KUNINGAN, (VOX) — Di tengah derasnya sorotan publik terhadap kasus-kasus korupsi keuangan negara, ada bentuk penyimpangan lain yang kerap luput dari atensi: korupsi etika. Ia tidak selalu tercatat dalam berkas perkara, namun pelan-pelan merusak legitimasi kepemimpinan, melemahkan institusi, dan menggerogoti kepercayaan rakyat.
Aktivis keagamaan sekaligus tokoh FPI Kabupaten Kuningan, Ustadz Edin Kholidin, menegaskan bahwa fenomena maraknya kemarahan rakyat hingga menjarah rumah-rumah pejabat akhir-akhir ini bukan semata dipicu korupsi uang rakyat, melainkan lebih karena faktor etika pejabat publik yang menyakiti perasaan rakyatnya.

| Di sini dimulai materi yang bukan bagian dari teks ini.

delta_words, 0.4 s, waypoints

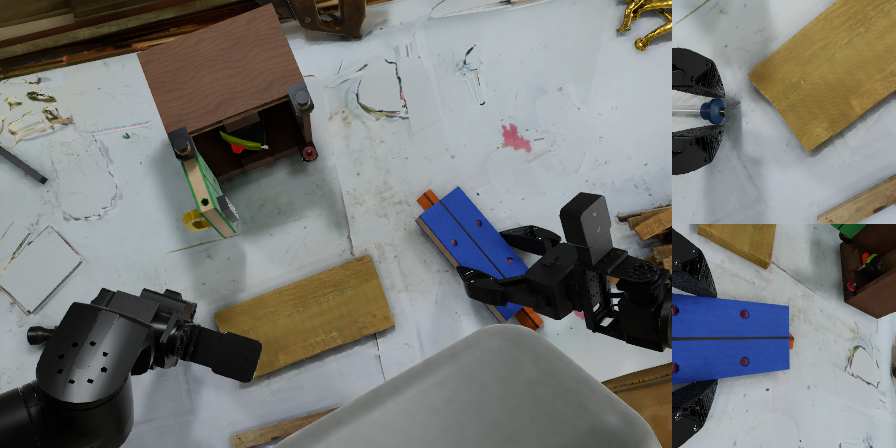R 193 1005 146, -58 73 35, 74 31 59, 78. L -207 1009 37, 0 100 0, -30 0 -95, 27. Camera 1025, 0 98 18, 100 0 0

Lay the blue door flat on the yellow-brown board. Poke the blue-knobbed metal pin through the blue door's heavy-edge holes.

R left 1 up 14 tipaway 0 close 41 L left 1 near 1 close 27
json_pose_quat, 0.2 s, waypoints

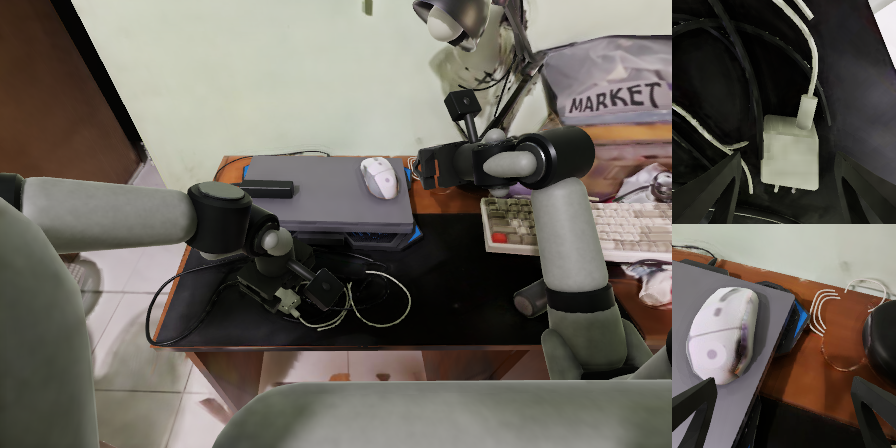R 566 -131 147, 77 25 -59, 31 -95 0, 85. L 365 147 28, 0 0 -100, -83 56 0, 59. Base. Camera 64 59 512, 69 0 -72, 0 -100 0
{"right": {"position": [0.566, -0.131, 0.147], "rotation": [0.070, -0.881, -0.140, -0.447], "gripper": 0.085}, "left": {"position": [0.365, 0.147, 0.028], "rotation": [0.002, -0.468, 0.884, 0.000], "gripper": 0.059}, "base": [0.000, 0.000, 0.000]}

“Korupsi itu tidak selalu bermula dari uang; sering kali ia bermula dari pengkhianatan terhadap amanah,” tegas Ustadz Edin dalam perbincangannya.
Lima Wajah Korupsi Etika
Menurutnya, korupsi pada hakikatnya berarti mengambil sesuatu yang bukan hak atau bertindak di luar batas yang telah ditentukan. Dalam praktiknya, ia menyoroti lima wajah korupsi etika yang paling sering muncul baik di tingkat lokal maupun nasional:
1. Penyalahgunaan kekuasaan untuk kepentingan pribadi/keluarga. Misalnya memfasilitasi proyek untuk kroni atau memberikan akses istimewa bagi jaringan dekat.

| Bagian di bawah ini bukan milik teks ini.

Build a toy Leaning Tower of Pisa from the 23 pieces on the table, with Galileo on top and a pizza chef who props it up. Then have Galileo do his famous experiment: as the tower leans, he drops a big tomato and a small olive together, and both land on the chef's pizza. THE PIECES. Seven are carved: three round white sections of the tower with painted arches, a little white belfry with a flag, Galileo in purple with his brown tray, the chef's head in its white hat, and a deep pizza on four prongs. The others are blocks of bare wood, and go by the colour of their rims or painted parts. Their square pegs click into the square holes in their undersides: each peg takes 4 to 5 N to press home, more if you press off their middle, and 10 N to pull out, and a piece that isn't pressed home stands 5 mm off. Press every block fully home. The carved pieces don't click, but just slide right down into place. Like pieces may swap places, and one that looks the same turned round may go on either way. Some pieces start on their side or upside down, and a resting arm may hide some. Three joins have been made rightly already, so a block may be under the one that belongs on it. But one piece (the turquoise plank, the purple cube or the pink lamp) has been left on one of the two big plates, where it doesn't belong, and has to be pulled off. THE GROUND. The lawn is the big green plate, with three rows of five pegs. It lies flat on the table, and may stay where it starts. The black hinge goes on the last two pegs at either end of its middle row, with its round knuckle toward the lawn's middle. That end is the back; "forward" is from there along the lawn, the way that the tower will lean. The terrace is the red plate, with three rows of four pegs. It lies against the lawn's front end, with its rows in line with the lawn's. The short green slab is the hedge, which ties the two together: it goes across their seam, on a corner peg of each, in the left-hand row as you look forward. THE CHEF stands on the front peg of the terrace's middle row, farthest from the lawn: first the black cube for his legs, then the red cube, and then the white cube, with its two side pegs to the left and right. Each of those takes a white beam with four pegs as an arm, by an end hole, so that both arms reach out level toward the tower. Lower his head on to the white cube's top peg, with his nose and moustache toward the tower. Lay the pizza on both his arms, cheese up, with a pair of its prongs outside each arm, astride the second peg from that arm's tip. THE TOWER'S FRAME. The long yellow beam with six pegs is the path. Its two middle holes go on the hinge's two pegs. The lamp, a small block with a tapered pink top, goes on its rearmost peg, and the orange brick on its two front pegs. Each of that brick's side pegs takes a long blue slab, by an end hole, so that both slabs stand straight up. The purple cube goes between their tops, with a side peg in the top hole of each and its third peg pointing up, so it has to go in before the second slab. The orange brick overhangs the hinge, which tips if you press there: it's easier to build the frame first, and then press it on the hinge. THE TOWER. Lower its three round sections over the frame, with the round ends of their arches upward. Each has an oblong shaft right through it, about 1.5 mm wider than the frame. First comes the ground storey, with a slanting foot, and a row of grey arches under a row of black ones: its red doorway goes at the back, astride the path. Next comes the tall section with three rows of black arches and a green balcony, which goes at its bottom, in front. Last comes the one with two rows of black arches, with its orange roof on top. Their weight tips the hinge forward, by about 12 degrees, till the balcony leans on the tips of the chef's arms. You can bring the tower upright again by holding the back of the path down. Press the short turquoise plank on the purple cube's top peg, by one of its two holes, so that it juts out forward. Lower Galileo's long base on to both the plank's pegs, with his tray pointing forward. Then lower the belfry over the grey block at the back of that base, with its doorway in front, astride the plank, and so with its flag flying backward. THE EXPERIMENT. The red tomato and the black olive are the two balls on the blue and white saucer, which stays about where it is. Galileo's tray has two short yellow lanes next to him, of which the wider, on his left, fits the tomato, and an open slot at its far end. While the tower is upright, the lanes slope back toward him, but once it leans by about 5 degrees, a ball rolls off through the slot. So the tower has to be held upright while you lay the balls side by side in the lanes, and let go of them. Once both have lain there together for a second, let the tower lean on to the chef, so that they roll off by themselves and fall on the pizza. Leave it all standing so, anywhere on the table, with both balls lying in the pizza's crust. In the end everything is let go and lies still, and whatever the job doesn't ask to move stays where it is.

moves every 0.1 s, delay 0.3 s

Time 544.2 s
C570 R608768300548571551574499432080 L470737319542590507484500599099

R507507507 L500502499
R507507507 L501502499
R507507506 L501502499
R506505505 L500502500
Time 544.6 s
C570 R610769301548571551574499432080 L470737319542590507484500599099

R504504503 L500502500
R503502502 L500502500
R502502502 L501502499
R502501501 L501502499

2. Korupsi waktu dan tanggung jawab jabatan. Aparat dibayar dari uang rakyat tetapi mengabaikan kewajiban, bolos rapat, atau menyimpang dari mandat.
3. Membungkam kritik dan menekan kebebasan pers. Termasuk intervensi pemberitaan, intimidasi, hingga transaksi gelap untuk menutup informasi publik.
4. Manipulasi agama/moral untuk pembenaran politik. Agama dijadikan perisai untuk menutupi penyimpangan.
5. Pelanggaran etika personal yang berdampak publik. Meski secara hukum sah, keputusan pribadi pejabat bisa mencederai teladan sosial dan meruntuhkan martabat lembaga.
“Etika adalah pagar pertama sebelum hukum. Ketika pagar ini roboh, pelanggaran lain tinggal menunggu giliran,” tandasnya.
Efek Domino bagi Institusi Publik
Ustadz Edin mengingatkan bahwa korupsi etika dapat memicu krisis kepercayaan yang merambat luas. “Ketika publik tak percaya, kebijakan—sebagus apapun—akan dicurigai. Aparatur yang baik pun ikut terdampak karena citra institusi terdegradasi,” ujarnya.
Ia menambahkan, krisis etika yang dibiarkan tanpa penanganan cepat akan melahirkan polarisasi, memperbesar moral hazard, dan menggeser batas normal masyarakat menjadi budaya ‘maklum’.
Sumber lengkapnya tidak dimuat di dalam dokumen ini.